The most commonly reported adverse reactions (occurring in more than 1% of patients) include: Nausea, Vomiting, Renal toxicity, Pneumonitis, Pulmonary toxicity, Myelosuppression.

Pregnancy: Carmustine injection may cause harm to the fetus when given during pregnancy due to its mechanism of action and findings from animal studies. Available data in pregnant women are limited and not sufficient to determine the risk of major birth defects or miscarriage. In animal studies, Carmustine showed embryo toxicity in rats and rabbits and caused birth defects in rats, including abnormalities in body wall closure, neural tube, eyes, and skeletal development, even at doses lower than the maximum human dose based on body surface area. When prescribing Carmustine to a pregnant woman, healthcare providers should carefully weigh the potential benefits to the mother against the possible risks to the fetus.

It is important to note that adverse pregnancy outcomes can occur regardless of maternal health or medication use. In the general U.S. population, the estimated risk of major birth defects is about 2–4%, and the risk of miscarriage is approximately 15–20%.

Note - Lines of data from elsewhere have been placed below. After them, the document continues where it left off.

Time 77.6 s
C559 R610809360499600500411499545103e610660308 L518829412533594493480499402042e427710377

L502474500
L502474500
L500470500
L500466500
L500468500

Lactation: There is no available information on whether Carmustine passes into human breast milk, its effects on a breastfed infant, or its impact on milk production. Since many drugs can be excreted in breast milk and Carmustine may cause serious adverse effects such as cancer risk and bone marrow suppression in infants, breastfeeding should be stopped during treatment with Carmustine.

Administration reactions: Extravasation may occur during infusion; the injection site should be monitored closely.

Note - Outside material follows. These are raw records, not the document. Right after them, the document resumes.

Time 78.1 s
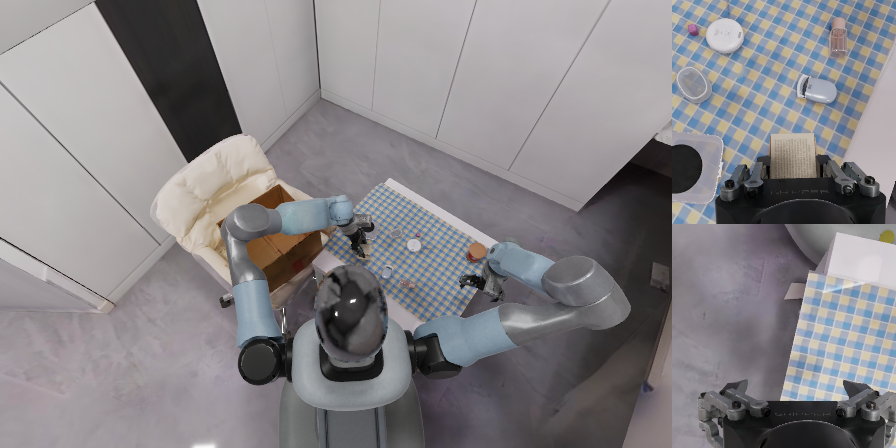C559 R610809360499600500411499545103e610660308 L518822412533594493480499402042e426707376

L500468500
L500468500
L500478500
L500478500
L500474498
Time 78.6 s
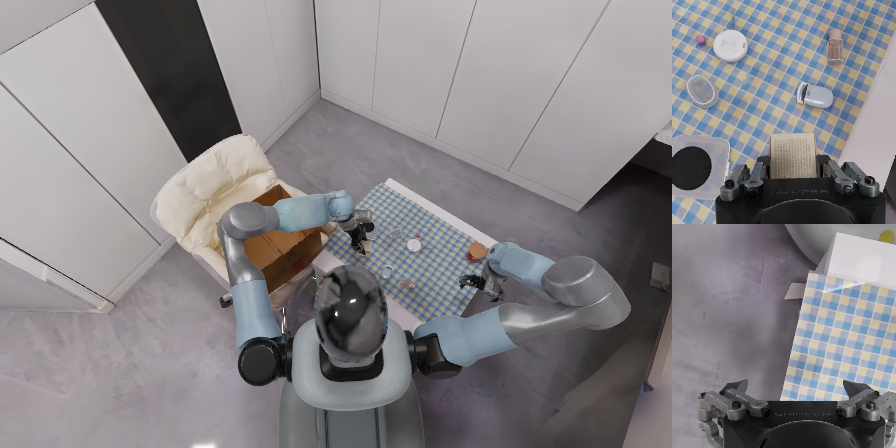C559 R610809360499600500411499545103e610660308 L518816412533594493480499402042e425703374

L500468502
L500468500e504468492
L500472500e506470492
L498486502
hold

Carcinogenic potential: Carmustine may be carcinogenic in humans. Patients should be monitored regularly and advised to report any unusual symptoms.

Ocular toxicity: Eye toxicity has been reported when Carmustine was administered through unapproved intra-arterial routes.

Embryo-fetal toxicity: Carmustine may harm the fetus. Women of reproductive potential should be advised to avoid pregnancy during treatment.

Pediatric Use: The safety and effectiveness of Carmustine in children have not been clearly established. A long-term study reported cases of delayed pulmonary fibrosis occurring as late as 17 years after treatment in patients who received Carmustine during childhood or early adolescence (ages 1 to 16 years). In that study, 8 out of 17 patients (47%) who survived childhood brain tumors died due to pulmonary fibrosis, including all 5 patients who were initially treated before the age of 5.

Geriatric Use: Clinical studies of Carmustine did not include enough patients aged 65 years and older to determine whether their response differs from that of younger patients. However, other clinical experience has not shown significant differences between elderly and younger patients. In elderly patients, dose selection should be done cautiously, usually starting with the lowest effective dose, due to the higher likelihood of reduced liver, kidney, or heart function, as well as the presence of other diseases or concurrent medications. Since Carmustine and its metabolites are mainly excreted through the kidneys, patients with impaired renal function may have a higher risk of toxicity. Because older patients are more likely to have decreased kidney function, careful dose adjustment and regular monitoring of renal function are recommended.

Cytotoxic Chemotherapy

Store Carmustine and its diluent in a refrigerator at 2°C–8°C. Unopened vials should be kept refrigerated to maintain stability. Under recommended storage conditions, the product remains stable for up to 3 years.